I think that if we truly understood it, we would elevate play, and see it as a way through. - DR. DEBORAH MACNAMARA
KIDS NEWS & REVIEWS: How do we play with our kids online?
DR. DEBORAH MACNAMARA: It can be as simple as focusing on what you like to play. Even just talking about things you find engaging – maybe you like to read the same kinds of books. Sharing information could be considered play for a child.
KIDS NEWS & REVIEWS: I would also like to ask you about staying informed and educated as a family. I guess this is necessary but not to the point where we are terrifying ourselves and our kids. How much do you recommend that we share with them?
DR. DEBORAH MACNAMARA: I think that every parent will intuitively get a sense of what their child should or could manage this way. Understanding that the important needs are not information but again, a parent leading and saying, “This is what we do, and if this changes, we’re going to have to change this too.” I don’t get into the science of mask wearing with my kids. It’s more leading with something like, “This is what we have to do. This is the deal. Do you guys feel comfortable with that?” That’s as far as I take it with them. It’s about being a leader and relaying that, I accept responsibility for taking care of you, and this is what comes with it and I care how they feel and will take care of them this way too. And I am not going to be afraid to lead with my own decisions. I know parents who have made different decisions than me, and I respect that. They’ve had to take care of their family in their own way. There’s a caring parent who’s in charge there, which to me, is the critical thing here.
KIDS NEWS & REVIEWS: Thank you so much Dr.
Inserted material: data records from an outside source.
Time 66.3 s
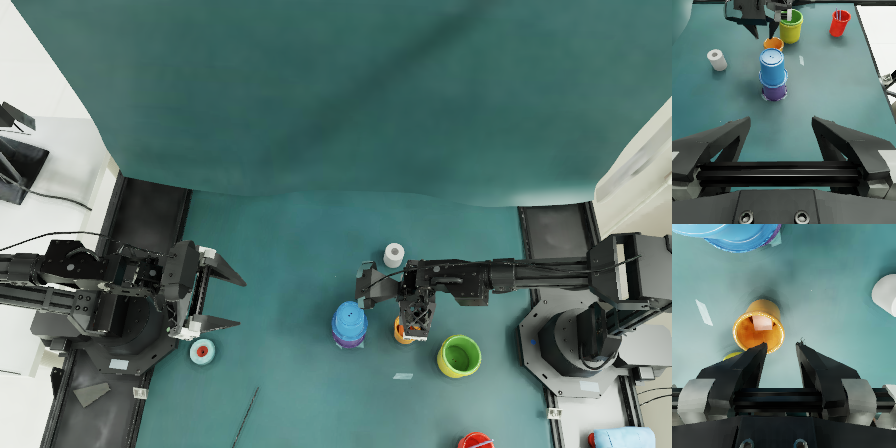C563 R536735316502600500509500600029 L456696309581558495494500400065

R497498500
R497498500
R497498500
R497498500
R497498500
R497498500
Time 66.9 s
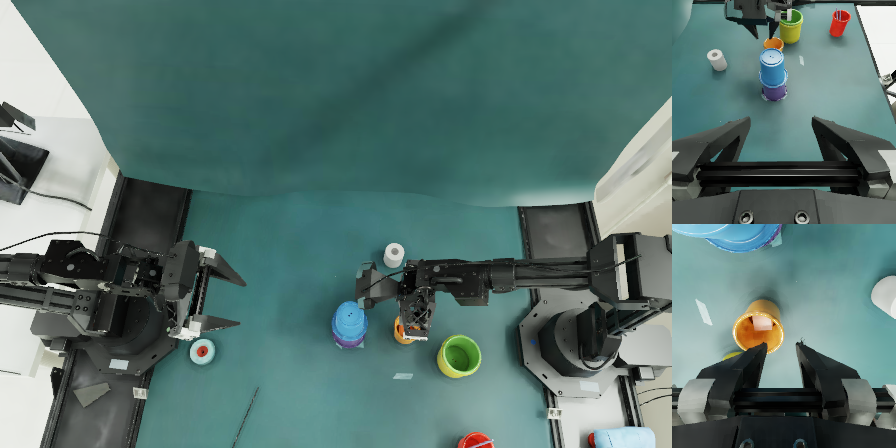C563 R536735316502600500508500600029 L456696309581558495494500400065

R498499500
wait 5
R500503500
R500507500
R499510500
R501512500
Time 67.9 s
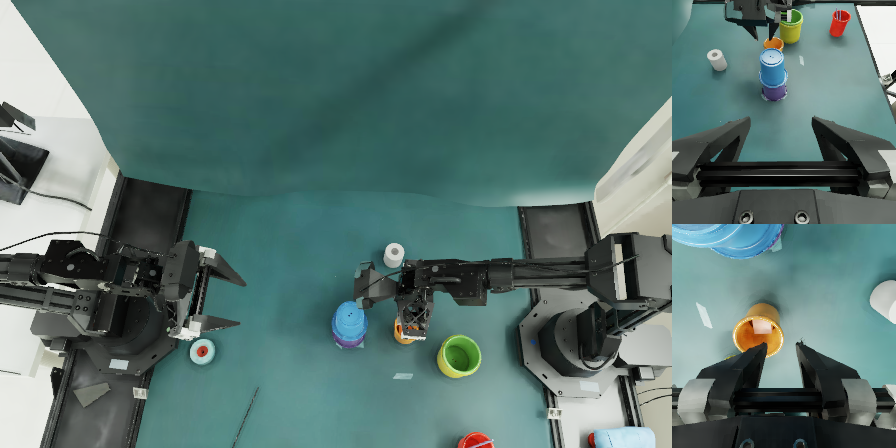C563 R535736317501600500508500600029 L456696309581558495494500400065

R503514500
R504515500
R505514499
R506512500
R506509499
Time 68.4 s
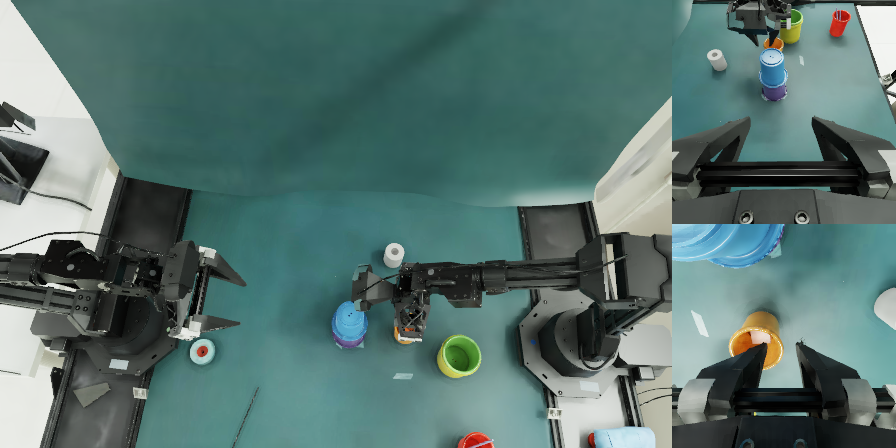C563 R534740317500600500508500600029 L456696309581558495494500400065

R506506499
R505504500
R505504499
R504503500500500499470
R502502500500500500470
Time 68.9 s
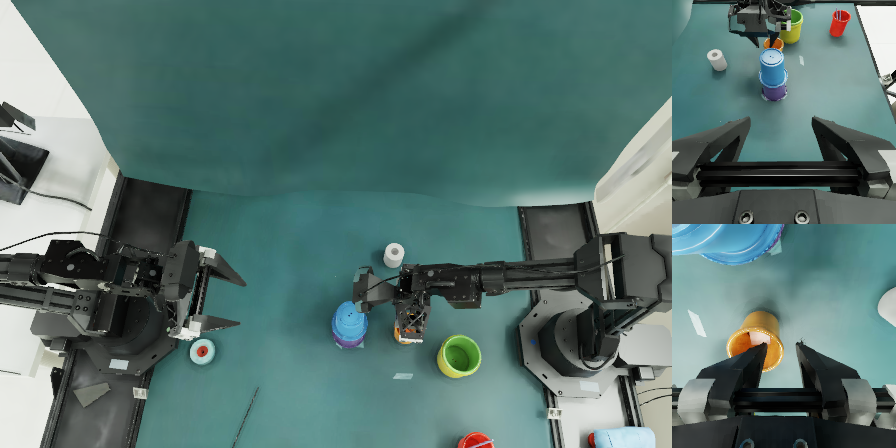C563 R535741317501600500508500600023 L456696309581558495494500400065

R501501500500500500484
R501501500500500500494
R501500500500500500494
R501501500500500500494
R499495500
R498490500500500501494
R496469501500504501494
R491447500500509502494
Deborah MacNamara, for spending the time to answer all of these questions. This has given us a lot of think about and play with. I understand now the importance of checking in with ourselves to see if we have our caring before proceeding to problem solve and sometimes even communicate with our kids. How about when we are lacking confidence then and not just feeling frustrated. What can we turn to in those times to regain our confidence?
DR. DEBORAH MACNAMARA: Whatever it is that helps you get back on your feet. This can be as simple as having someone to talk to. If it’s just having a hand from someone in a way where they say, “Keep going. I believe in you.” I just think if you look at your child as being needy and relying on you, that you’ll find what you need inside of you. It’s in everybody. It’s not like it isn’t there. Sometimes it just gets buried under a lot of our own emotions. So go and find a way to release those emotions and I am confident that you’ll uncover this for yourself.